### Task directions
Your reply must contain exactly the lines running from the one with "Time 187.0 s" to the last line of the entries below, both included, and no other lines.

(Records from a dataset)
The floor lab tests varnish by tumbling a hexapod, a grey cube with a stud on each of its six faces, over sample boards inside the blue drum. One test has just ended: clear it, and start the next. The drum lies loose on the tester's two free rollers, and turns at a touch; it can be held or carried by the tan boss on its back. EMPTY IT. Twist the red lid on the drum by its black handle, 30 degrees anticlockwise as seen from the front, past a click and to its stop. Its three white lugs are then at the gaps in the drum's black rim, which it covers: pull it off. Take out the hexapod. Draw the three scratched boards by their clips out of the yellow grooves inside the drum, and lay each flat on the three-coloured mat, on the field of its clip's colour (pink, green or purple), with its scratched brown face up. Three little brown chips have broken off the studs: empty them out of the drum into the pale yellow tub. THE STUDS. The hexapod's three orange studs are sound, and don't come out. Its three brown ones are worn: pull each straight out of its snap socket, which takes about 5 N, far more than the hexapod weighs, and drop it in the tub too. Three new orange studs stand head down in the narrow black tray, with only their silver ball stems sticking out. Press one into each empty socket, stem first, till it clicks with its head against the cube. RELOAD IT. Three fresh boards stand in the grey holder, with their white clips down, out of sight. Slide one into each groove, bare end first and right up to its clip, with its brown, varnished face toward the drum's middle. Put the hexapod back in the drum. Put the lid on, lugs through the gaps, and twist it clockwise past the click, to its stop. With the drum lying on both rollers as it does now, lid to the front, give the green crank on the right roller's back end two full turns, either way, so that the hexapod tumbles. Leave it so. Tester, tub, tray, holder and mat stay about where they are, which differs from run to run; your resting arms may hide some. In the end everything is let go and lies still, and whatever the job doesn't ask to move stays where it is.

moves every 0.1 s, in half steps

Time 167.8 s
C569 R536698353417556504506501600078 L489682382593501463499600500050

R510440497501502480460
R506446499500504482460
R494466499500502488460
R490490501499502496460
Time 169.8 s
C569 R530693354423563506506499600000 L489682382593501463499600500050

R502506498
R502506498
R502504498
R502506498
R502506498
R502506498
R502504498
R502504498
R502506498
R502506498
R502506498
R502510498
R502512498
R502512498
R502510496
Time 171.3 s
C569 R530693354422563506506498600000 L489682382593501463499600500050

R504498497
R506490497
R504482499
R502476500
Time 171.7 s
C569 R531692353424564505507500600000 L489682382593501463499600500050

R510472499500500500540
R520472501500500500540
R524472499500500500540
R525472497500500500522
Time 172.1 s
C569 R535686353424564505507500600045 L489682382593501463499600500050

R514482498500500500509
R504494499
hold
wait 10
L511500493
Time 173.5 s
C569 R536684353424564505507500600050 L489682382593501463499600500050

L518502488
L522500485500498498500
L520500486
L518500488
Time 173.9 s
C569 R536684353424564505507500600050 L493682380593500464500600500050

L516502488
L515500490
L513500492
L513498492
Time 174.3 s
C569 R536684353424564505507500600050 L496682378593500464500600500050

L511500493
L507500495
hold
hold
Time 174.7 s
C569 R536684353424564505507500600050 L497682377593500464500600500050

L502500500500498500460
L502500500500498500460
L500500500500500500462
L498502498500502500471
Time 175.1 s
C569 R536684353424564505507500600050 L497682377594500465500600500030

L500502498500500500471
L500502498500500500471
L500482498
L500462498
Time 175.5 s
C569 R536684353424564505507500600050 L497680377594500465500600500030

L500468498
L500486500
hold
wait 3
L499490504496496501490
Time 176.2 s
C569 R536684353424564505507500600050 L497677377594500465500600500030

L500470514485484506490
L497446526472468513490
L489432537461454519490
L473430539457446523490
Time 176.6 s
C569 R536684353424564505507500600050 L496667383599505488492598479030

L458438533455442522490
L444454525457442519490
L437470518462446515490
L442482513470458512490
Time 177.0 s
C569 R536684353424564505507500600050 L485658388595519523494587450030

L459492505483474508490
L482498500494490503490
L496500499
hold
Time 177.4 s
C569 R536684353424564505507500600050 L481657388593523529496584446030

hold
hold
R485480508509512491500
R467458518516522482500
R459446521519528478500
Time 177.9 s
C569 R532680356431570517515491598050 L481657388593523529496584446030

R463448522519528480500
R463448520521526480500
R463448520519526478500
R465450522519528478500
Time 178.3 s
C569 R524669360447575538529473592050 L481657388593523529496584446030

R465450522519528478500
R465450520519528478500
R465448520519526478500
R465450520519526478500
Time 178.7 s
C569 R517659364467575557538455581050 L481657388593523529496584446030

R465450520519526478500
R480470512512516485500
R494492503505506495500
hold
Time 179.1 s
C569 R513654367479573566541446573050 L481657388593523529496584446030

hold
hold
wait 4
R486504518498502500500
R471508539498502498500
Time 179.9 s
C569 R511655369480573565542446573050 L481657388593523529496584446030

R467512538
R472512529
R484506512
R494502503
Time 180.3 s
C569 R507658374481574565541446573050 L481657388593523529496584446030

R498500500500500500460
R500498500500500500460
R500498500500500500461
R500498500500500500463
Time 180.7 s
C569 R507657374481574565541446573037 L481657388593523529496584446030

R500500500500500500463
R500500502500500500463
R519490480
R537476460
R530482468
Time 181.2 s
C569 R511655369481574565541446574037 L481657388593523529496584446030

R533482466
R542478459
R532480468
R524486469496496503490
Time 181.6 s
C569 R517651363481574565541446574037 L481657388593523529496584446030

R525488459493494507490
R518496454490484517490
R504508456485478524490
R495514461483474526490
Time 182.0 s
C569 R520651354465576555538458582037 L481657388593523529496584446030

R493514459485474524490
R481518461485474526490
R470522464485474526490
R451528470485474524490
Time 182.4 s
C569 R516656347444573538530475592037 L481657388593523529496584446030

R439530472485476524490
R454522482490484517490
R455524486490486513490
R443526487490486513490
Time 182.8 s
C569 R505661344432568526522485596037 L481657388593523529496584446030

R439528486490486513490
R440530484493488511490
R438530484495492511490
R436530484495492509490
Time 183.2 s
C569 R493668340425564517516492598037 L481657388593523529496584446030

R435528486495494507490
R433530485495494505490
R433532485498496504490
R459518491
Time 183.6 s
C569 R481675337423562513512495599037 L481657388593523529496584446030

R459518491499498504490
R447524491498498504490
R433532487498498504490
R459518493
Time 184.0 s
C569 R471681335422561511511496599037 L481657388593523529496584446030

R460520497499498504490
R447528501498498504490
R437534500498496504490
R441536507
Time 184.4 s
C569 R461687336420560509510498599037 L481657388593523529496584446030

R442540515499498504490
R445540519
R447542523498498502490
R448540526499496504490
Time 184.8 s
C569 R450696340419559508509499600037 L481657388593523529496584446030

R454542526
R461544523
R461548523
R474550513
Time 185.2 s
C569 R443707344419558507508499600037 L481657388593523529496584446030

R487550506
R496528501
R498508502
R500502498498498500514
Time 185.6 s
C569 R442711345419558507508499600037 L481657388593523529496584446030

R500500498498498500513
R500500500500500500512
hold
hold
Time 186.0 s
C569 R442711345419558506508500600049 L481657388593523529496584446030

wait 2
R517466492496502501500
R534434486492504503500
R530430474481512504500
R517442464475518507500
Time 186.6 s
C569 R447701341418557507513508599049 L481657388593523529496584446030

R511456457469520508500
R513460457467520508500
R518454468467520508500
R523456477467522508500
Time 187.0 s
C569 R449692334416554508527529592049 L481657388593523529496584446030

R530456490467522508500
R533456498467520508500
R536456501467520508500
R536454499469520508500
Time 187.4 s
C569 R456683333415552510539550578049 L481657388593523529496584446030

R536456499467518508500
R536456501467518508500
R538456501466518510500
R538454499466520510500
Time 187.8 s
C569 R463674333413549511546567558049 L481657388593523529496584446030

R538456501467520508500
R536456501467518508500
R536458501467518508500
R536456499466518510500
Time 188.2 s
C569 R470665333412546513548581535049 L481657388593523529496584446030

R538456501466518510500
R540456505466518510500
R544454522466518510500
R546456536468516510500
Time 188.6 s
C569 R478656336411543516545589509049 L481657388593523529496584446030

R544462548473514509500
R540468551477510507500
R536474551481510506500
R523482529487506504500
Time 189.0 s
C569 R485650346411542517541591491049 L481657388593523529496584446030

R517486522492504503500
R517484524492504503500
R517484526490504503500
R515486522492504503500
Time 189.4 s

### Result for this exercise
Time 187.0 s
C569 R449692334416554508527529592049 L481657388593523529496584446030

R530456490467522508500
R533456498467520508500
R536456501467520508500
R536454499469520508500
Time 187.4 s
C569 R456683333415552510539550578049 L481657388593523529496584446030

R536456499467518508500
R536456501467518508500
R538456501466518510500
R538454499466520510500
Time 187.8 s
C569 R463674333413549511546567558049 L481657388593523529496584446030

R538456501467520508500
R536456501467518508500
R536458501467518508500
R536456499466518510500
Time 188.2 s
C569 R470665333412546513548581535049 L481657388593523529496584446030

R538456501466518510500
R540456505466518510500
R544454522466518510500
R546456536468516510500
Time 188.6 s
C569 R478656336411543516545589509049 L481657388593523529496584446030

R544462548473514509500
R540468551477510507500
R536474551481510506500
R523482529487506504500
Time 189.0 s
C569 R485650346411542517541591491049 L481657388593523529496584446030

R517486522492504503500
R517484524492504503500
R517484526490504503500
R515486522492504503500
Time 189.4 s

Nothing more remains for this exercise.